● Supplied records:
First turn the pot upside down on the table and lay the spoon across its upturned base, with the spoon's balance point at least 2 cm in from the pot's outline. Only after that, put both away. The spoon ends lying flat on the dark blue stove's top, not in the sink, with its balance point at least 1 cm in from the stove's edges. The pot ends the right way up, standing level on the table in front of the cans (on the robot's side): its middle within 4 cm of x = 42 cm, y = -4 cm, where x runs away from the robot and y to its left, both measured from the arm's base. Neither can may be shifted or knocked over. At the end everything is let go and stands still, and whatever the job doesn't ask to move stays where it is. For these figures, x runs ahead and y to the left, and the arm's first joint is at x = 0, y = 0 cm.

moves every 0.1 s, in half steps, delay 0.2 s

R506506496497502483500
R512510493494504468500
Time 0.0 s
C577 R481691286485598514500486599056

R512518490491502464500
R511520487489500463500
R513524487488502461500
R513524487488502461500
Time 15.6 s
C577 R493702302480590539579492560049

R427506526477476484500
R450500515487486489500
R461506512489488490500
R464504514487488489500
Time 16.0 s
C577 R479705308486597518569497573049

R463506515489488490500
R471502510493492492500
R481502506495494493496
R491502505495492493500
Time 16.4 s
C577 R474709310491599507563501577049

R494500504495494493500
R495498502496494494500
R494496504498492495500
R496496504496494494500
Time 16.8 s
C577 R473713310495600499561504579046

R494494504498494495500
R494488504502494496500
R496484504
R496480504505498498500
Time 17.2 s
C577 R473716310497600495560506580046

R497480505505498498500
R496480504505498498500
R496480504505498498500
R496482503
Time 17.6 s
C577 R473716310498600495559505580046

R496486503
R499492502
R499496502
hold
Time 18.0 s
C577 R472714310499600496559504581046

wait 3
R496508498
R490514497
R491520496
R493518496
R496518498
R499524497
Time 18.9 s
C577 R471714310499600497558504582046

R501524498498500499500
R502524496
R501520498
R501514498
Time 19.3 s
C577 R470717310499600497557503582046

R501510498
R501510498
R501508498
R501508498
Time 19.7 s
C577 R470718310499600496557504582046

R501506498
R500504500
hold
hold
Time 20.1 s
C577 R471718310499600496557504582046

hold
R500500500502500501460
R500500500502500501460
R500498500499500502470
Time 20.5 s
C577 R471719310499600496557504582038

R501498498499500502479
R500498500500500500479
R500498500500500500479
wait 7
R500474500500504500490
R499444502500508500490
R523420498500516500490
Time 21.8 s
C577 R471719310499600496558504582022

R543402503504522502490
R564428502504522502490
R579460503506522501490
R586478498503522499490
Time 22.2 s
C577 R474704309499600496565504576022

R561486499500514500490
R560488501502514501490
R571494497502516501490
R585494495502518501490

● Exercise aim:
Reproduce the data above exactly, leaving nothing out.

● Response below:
First turn the pot upside down on the table and lay the spoon across its upturned base, with the spoon's balance point at least 2 cm in from the pot's outline. Only after that, put both away. The spoon ends lying flat on the dark blue stove's top, not in the sink, with its balance point at least 1 cm in from the stove's edges. The pot ends the right way up, standing level on the table in front of the cans (on the robot's side): its middle within 4 cm of x = 42 cm, y = -4 cm, where x runs away from the robot and y to its left, both measured from the arm's base. Neither can may be shifted or knocked over. At the end everything is let go and stands still, and whatever the job doesn't ask to move stays where it is. For these figures, x runs ahead and y to the left, and the arm's first joint is at x = 0, y = 0 cm.

moves every 0.1 s, in half steps, delay 0.2 s

R506506496497502483500
R512510493494504468500
Time 0.0 s
C577 R481691286485598514500486599056

R512518490491502464500
R511520487489500463500
R513524487488502461500
R513524487488502461500
Time 15.6 s
C577 R493702302480590539579492560049

R427506526477476484500
R450500515487486489500
R461506512489488490500
R464504514487488489500
Time 16.0 s
C577 R479705308486597518569497573049

R463506515489488490500
R471502510493492492500
R481502506495494493496
R491502505495492493500
Time 16.4 s
C577 R474709310491599507563501577049

R494500504495494493500
R495498502496494494500
R494496504498492495500
R496496504496494494500
Time 16.8 s
C577 R473713310495600499561504579046

R494494504498494495500
R494488504502494496500
R496484504
R496480504505498498500
Time 17.2 s
C577 R473716310497600495560506580046

R497480505505498498500
R496480504505498498500
R496480504505498498500
R496482503
Time 17.6 s
C577 R473716310498600495559505580046

R496486503
R499492502
R499496502
hold
Time 18.0 s
C577 R472714310499600496559504581046

wait 3
R496508498
R490514497
R491520496
R493518496
R496518498
R499524497
Time 18.9 s
C577 R471714310499600497558504582046

R501524498498500499500
R502524496
R501520498
R501514498
Time 19.3 s
C577 R470717310499600497557503582046

R501510498
R501510498
R501508498
R501508498
Time 19.7 s
C577 R470718310499600496557504582046

R501506498
R500504500
hold
hold
Time 20.1 s
C577 R471718310499600496557504582046

hold
R500500500502500501460
R500500500502500501460
R500498500499500502470
Time 20.5 s
C577 R471719310499600496557504582038

R501498498499500502479
R500498500500500500479
R500498500500500500479
wait 7
R500474500500504500490
R499444502500508500490
R523420498500516500490
Time 21.8 s
C577 R471719310499600496558504582022

R543402503504522502490
R564428502504522502490
R579460503506522501490
R586478498503522499490
Time 22.2 s
C577 R474704309499600496565504576022

R561486499500514500490
R560488501502514501490
R571494497502516501490
R585494495502518501490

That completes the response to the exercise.